Abstract:
A method an apparatus for establishing in a system for dispensing fluid in a gaseous phase a predetermined quantify of the fluid in its liquid phase, and for allowing such fluid in its liquid phase to vaporize into its gaseous phase to replace the gaseous phase fluid that is dispensed to users.

Description:
BACKGROUND OF THE INVENTION 
     1. Field of the Invention 
     This invention relates to a method and apparatus for filling a dispensing system with fluid in its liquid phase, the system enabling the liquid to subsequently vaporize into its gaseous phase for dispensing to users. 
     2. Description of the Prior Art 
     It is known to fill a dispensing system with a fluid in its liquid phase, with the system being operative to enable conversion of the fluid to its vapor or gaseous phase for dispensing, such as dispensing gaseous carbon dioxide to a carbonated drink dispenser. 
     U.S. Pat. No. 4,936,343, dated Jun. 26, 1990 and issued to John E. Pruitt et al, discloses a “Carbon Dioxide Fill Manifold” comprising a manifold having a fill line which accepts fluid in its liquid phase from a storage vehicle or the like for completely filling one or more liquid storage containers to which it is connected, the liquid storage containers in turn being connected in series with one or more gas storage containers. 
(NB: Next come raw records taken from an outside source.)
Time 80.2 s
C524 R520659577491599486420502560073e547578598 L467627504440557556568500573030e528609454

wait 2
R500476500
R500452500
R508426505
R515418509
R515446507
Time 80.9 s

     An atomizer disposed between the liquid and gas storage containers is operative to establish a proper ratio of liquid to gas in the dispensing system. 
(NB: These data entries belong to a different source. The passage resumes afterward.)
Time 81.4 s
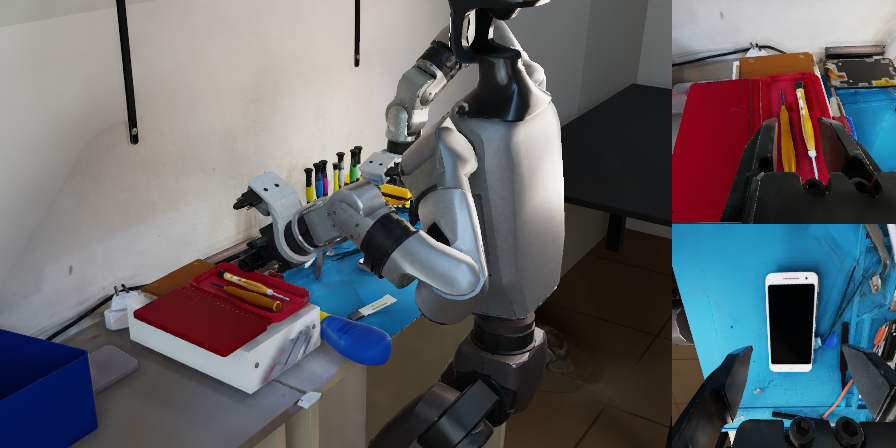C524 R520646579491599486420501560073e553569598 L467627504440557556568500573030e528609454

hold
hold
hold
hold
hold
     Each time a user dispenses some of the gas, the gas flows through the atomizer and develops a pressure differential between the liquid and gas storage containers. This differential increases as successive gas withdrawals occur. When a certain level of pressure differential is reached, an in-line pressure relief valve in the system opens to automatically permit additional, make-up liquid to flow through the atomizer and replenish the supply of available gas.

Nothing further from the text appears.